ABB is looking for a Machine Learning Engineer to own the stability, scalability, and performance of production-grade ML platforms. You will design and enhance backend services, orchestration layers, and system integrations that power critical ML workflows, ensuring resilient system architectures in distributed settings. You will also serve as a senior technical anchor for cross-functional teams and external vendors, supporting our mission to use information technology to provide valuable, reliable, and competitive services.
What You'll Do
- Oversee the design, improvement, and ownership of backend services that support ML workflows, ensuring well-architected systems across service boundaries, data flow, scalability, fault tolerance, performance, and maintainability.
- Diagnose and fix complex production incidents involving Spark jobs, Airflow pipelines, Azure ML runs, and AKS services through in-depth root-cause analysis.
- Design and maintain Dockerized services and Kubernetes (AKS) deployments, contribute to CI/CD pipelines, and establish best practices for configuration management and scaling.
- Serve as the primary technical contact, working with data scientists, ML engineers, business analysts, platform teams, and external vendors to convert business needs into scalable backend architectures.

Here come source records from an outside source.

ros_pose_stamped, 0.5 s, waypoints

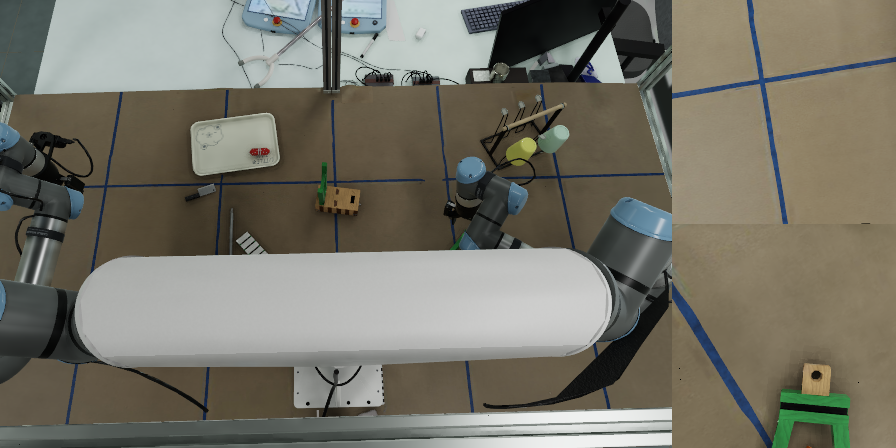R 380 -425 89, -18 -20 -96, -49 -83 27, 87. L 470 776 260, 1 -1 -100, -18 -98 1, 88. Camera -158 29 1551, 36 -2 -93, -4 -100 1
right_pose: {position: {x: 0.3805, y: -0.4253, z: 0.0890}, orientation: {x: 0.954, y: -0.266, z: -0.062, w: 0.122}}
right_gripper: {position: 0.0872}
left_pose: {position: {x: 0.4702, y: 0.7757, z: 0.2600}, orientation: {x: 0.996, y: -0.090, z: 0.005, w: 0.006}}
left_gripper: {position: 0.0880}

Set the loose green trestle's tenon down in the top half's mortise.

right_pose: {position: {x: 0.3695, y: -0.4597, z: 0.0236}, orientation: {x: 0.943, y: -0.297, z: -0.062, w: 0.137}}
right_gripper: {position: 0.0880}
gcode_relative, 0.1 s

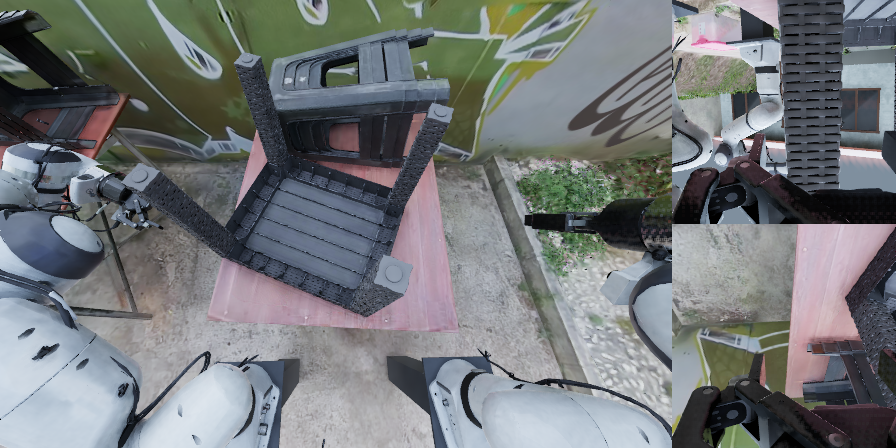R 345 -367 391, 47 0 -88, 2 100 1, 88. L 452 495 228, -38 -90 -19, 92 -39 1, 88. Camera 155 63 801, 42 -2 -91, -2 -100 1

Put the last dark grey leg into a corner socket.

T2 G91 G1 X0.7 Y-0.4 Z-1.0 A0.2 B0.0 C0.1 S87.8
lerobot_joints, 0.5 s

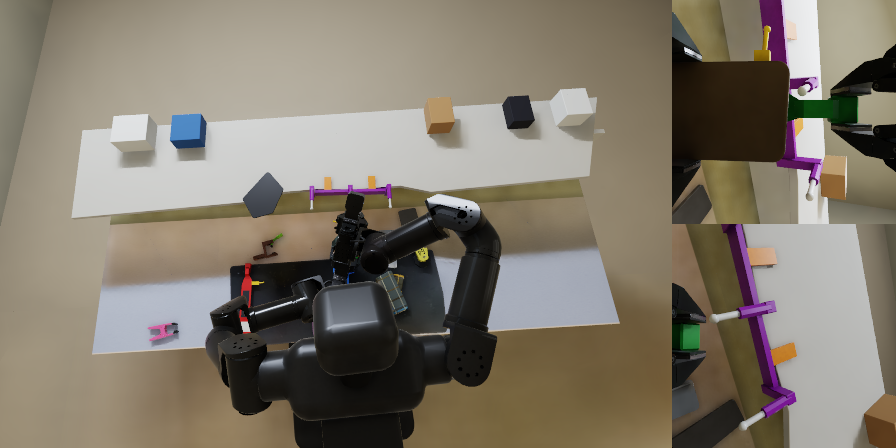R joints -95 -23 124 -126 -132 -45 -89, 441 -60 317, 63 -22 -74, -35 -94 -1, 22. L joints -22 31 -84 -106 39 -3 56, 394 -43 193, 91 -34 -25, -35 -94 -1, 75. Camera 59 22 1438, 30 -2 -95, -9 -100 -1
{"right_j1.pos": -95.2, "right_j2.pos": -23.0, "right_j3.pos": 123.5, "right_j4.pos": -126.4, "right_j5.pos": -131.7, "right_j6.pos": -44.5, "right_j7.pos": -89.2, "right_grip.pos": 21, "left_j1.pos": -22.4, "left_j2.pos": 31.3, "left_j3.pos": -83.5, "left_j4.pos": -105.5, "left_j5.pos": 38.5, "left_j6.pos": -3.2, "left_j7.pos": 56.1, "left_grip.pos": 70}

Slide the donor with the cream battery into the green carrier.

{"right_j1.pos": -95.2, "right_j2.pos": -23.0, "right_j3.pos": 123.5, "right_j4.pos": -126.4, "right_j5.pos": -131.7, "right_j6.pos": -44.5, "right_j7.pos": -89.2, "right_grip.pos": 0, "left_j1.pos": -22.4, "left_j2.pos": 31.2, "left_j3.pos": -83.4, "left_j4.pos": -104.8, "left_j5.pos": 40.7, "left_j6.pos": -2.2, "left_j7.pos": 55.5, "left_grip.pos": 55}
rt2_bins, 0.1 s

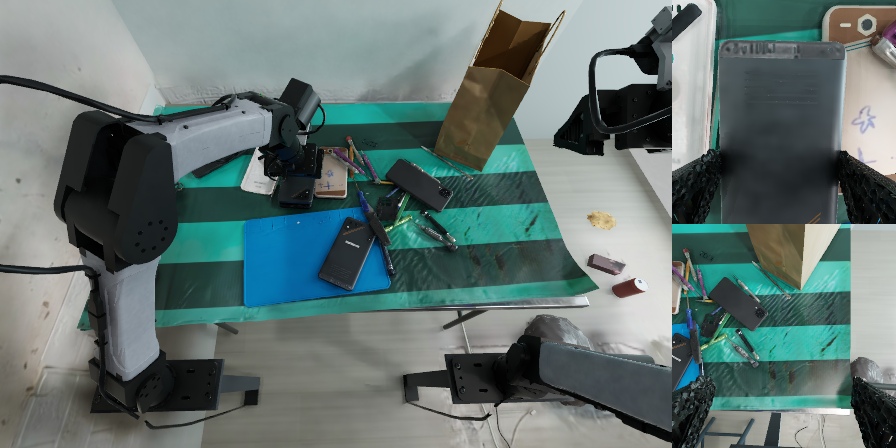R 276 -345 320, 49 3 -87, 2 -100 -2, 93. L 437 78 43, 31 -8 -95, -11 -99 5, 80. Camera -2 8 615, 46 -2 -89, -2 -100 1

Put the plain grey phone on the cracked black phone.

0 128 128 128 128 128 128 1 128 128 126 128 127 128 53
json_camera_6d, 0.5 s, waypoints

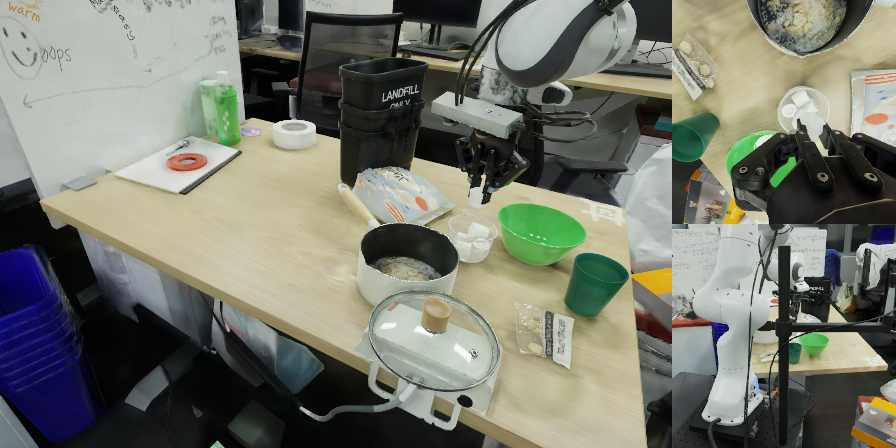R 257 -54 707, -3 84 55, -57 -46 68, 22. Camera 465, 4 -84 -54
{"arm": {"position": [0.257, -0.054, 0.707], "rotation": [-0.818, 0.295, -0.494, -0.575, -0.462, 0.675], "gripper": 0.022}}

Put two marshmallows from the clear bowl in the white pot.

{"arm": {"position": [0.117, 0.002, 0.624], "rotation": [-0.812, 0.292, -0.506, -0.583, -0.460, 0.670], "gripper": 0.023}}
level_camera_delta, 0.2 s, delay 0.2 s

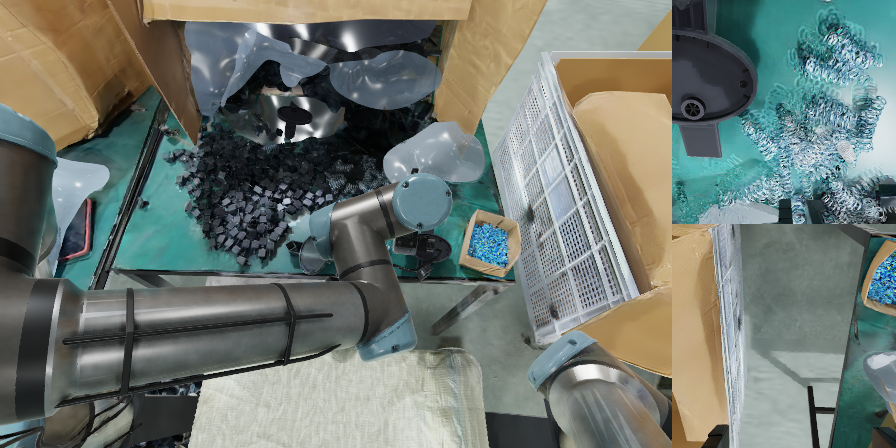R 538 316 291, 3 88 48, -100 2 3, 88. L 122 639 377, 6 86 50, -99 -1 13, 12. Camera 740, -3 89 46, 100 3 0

- Coach less experienced engineers on system design and complex debugging techniques.
What We're Looking For
- 3–5 years of experience as a Backend Engineer, Platform Engineer, Senior ML Engineer, or in a similar role.
- Demonstrated backend development skills in Python (or Java/Go) with direct experience creating APIs and services.
- Robust understanding of system design, covering distributed systems, microservices, scalability, fault tolerance, and reliability.
- Direct experience with AML and Airflow focused on platform or operational responsibilities.
- Working knowledge of Azure ML pipelines, endpoints, and deployment patterns.
- Solid practical experience with Docker and Kubernetes (AKS).
- Ability to identify and resolve complex production issues across application, data, and infrastructure layers.
Technical Stack
- Languages: Python, Java, Go
- Infrastructure & Orchestration: Docker, Kubernetes (AKS), Airflow
- ML Platform: Azure ML, Spark
Team & Environment
You will report to a Senior Machine Learning Engineer and collaborate extensively with data scientists, ML engineers, business analysts, platform teams, and external vendors.
Work Mode
This position follows a hybrid work model.